The embodiment of the present invention illustrated in Fig. 1 includes that component 20 is rotatable about a longitudinal centerline X. In balancing a component with the present invention the operating speeds contemplated for the gas turbine engine components to be balanced are within a range of 3,000 to 20,000 revolutions per minute (RPM), and preferably within a range of 3,000 to 10,000 RPM. However, other operating speeds are fully contemplated herein. In one form the component 20 has an opening/recess 21 at one end. An axial stop 22 is located within the component and limits the distance that the counterweight balance rings 40 can be positioned within the opening/recess 21. In one form the counterweight balance rings are positioned adjacent to one another and are non-concentric. The application contemplates that the opening/recess 21 can extend only a partial length of the component or may extend the entire length of the component 20.
Opening/recess 21 has a portion with a circular inner surface including a spline 30 formed thereon. In one form a wall of the component 20 defines the opening/recess 21. The term spline as utilized herein is intended to be read broadly and includes, but is not limited to, serrations, teeth, notches key slots, and index holes unless specifically provided to the contrary. The spline 30 is preferably defined by a plurality of spline teeth 30a that are spaced around the circumference of the circular inner surface. However, the present invention also contemplates that there may only be a few teeth/serrations in the spline. In one form the spline teeth 30a are circumferentially spaced around a substantial majority of the component. In another form the spline teeth 30a are circumferentially spaced around the entire circular inner surface.
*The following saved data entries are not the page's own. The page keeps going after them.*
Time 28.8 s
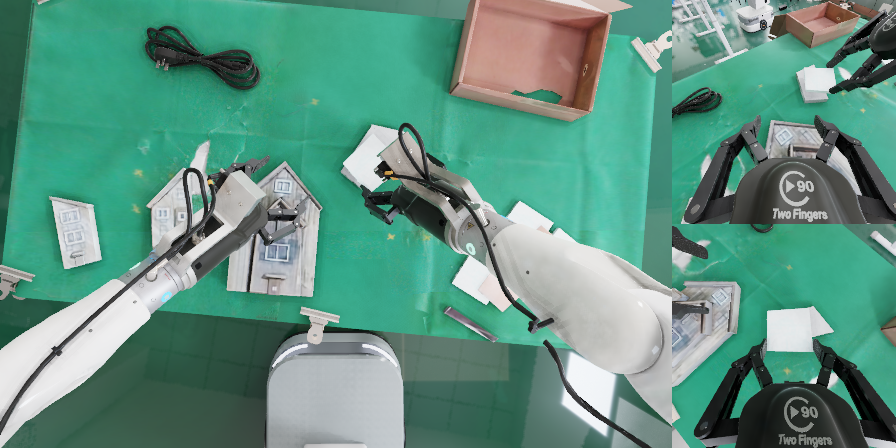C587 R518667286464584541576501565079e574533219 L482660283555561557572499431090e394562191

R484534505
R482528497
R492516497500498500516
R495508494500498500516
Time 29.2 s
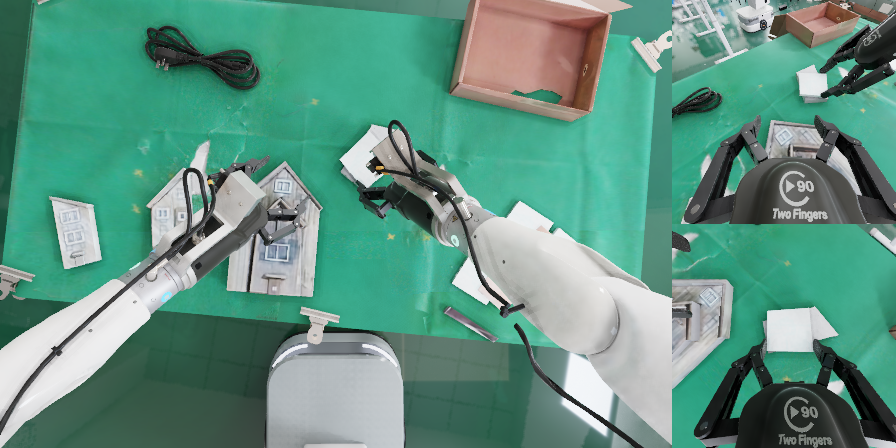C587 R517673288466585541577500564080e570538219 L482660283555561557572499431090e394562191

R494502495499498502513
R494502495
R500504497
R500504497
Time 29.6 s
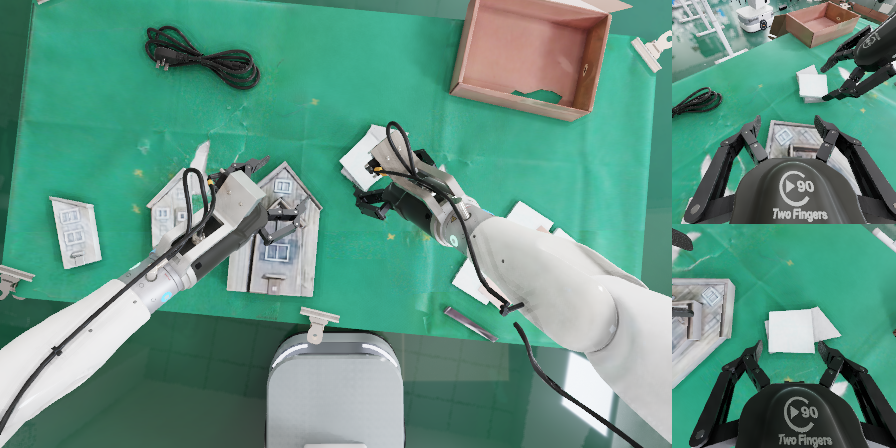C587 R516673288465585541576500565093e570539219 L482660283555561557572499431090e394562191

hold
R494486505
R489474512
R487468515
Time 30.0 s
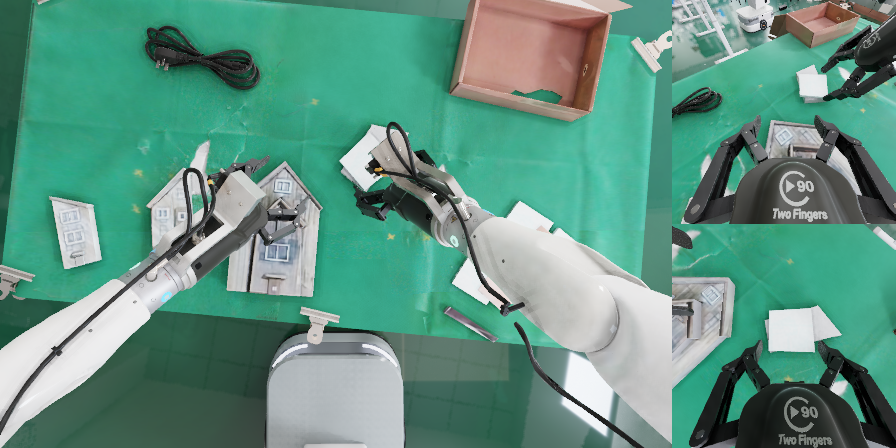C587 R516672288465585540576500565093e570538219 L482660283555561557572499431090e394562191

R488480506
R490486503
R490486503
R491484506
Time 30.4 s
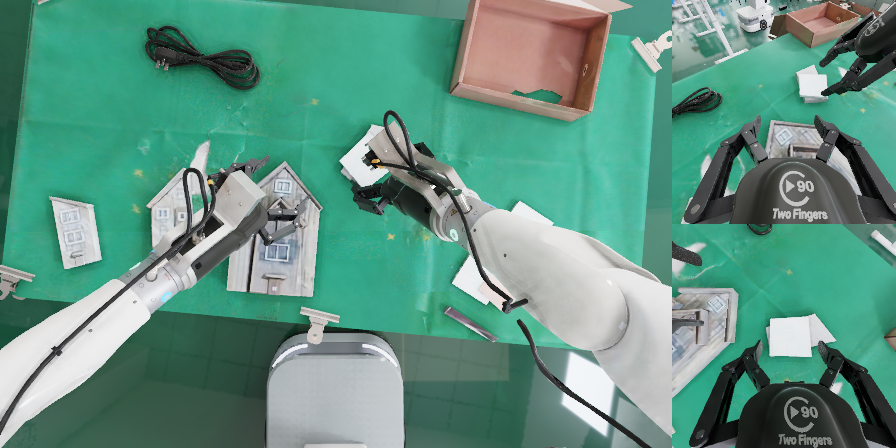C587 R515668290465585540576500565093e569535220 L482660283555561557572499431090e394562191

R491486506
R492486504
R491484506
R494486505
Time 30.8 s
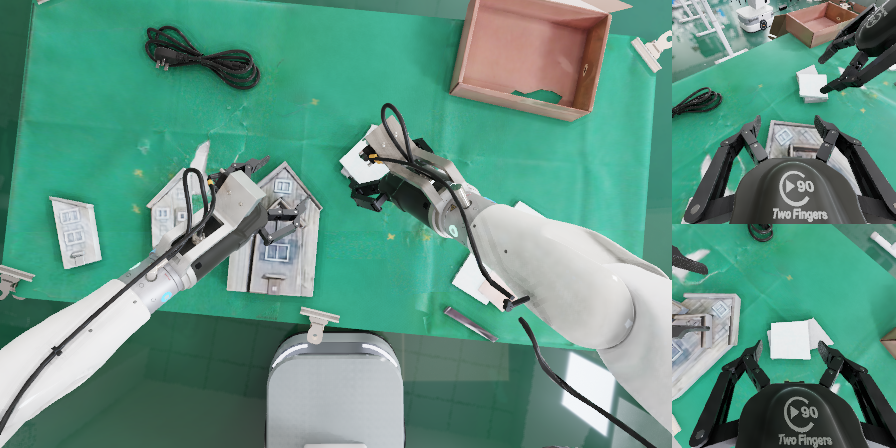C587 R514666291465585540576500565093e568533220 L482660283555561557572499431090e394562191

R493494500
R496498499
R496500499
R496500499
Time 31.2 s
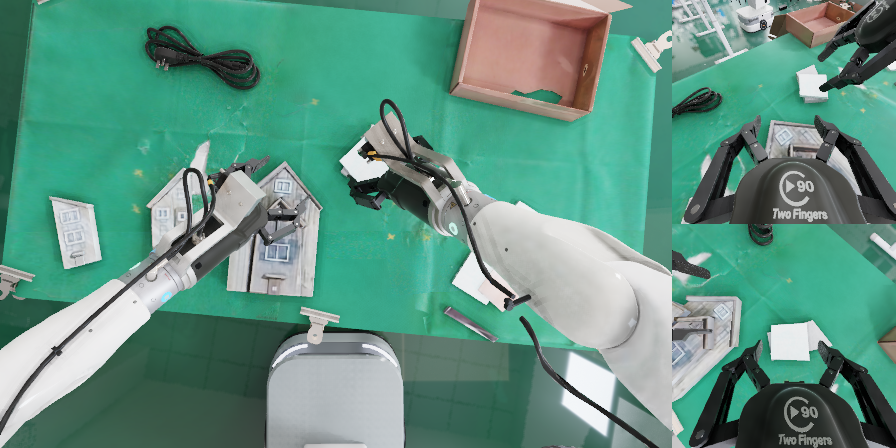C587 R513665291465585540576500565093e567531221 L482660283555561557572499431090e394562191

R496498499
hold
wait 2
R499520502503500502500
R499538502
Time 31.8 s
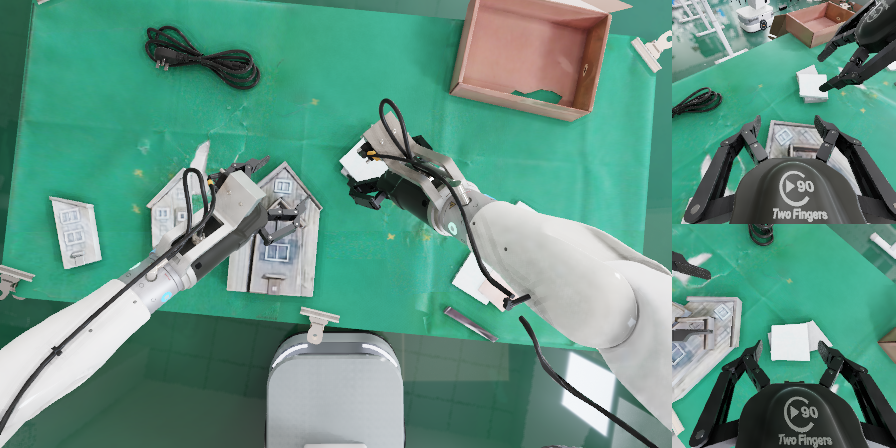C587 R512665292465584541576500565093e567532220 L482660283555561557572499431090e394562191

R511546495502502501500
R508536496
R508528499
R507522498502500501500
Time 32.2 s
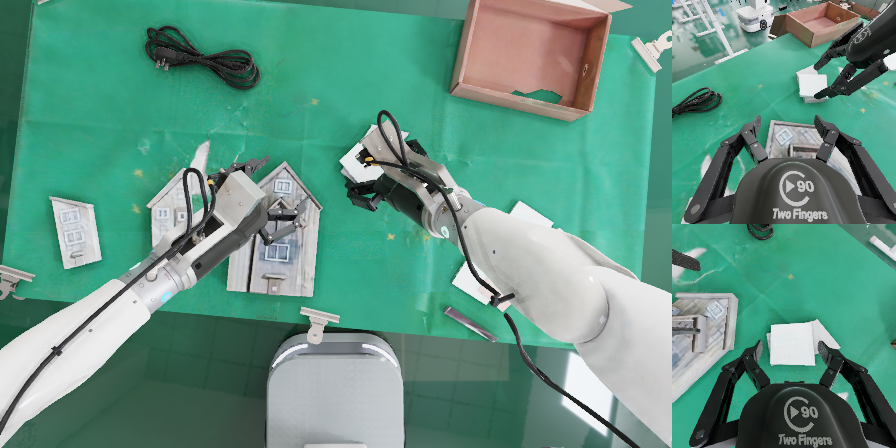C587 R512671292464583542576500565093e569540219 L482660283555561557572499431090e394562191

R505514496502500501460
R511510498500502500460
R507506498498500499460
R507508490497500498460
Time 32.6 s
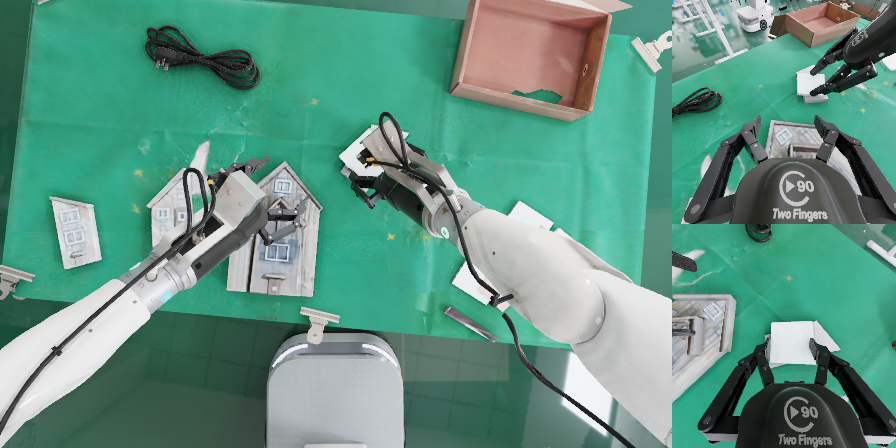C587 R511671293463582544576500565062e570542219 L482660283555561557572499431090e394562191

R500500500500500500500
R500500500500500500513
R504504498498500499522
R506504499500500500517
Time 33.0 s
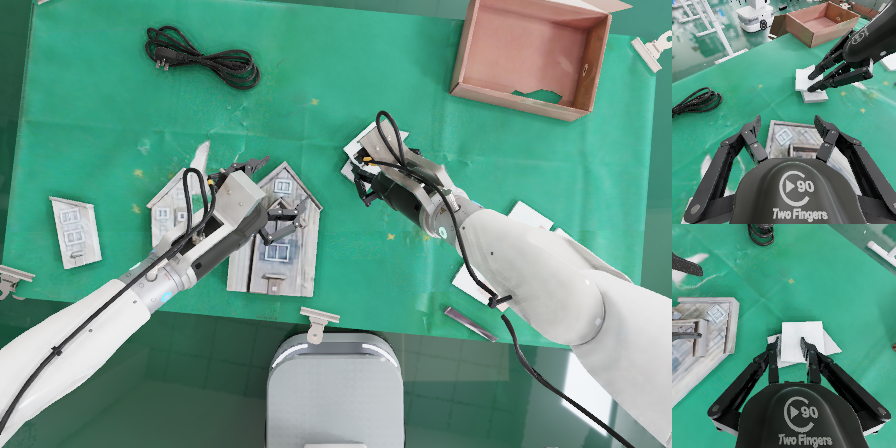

The spline teeth 30a in one embodiment are formed substantially parallel with the centerline X, however other geometric relationships between the spline teeth 30a and the centerline X are contemplated herein. In one form the spline teeth 30a have a pitch within a range of about 16 to 40 teeth/inch, however other pitches are contemplated herein.
The counterweight balance rings 40 are preferably a continuous hoop structure that has a circular external surface sized to fit within the opening/recess 21. In one form of the present invention the counterweight balance rings are substantially identical. The continuous hoop structure defines a continuous ring that is not interrupted as in a split ring. In one form the counterweight balance rings 40 are capable of carrying their own centrifugal load at the rotational speeds associated with the rotating component. Each of the counterweight balance rings 40 have a substantially constant outer diameter including a circular outer surface with a spline 80 formed thereon. The spline 80 is preferably defined by a plurality of spline teeth 80a that are spaced around the circumference of the circular outer surface. In one form the spline teeth 80a are circumferentially spaced around a substantial majority of the counterweight balance ring 40. However, in another form the spline teeth 80a are circumferentially spaced around the entire circular outer surface. Spline teeth 80a are preferably formed substantially parallel with the centerline X, however other geometric relationships between the spline teeth 80a and the centerline X are contemplated herein. The spline teeth 80a are configured to engage with the spline teeth 30a to couple the counterweight balance ring 40 to the component 20 and limit the circumferential and radial motion between each of the counterweight balance rings 40 and the component 20 during rotational movement of the component. Counterweight balance rings 40 are coupled to and rotate with the component 20.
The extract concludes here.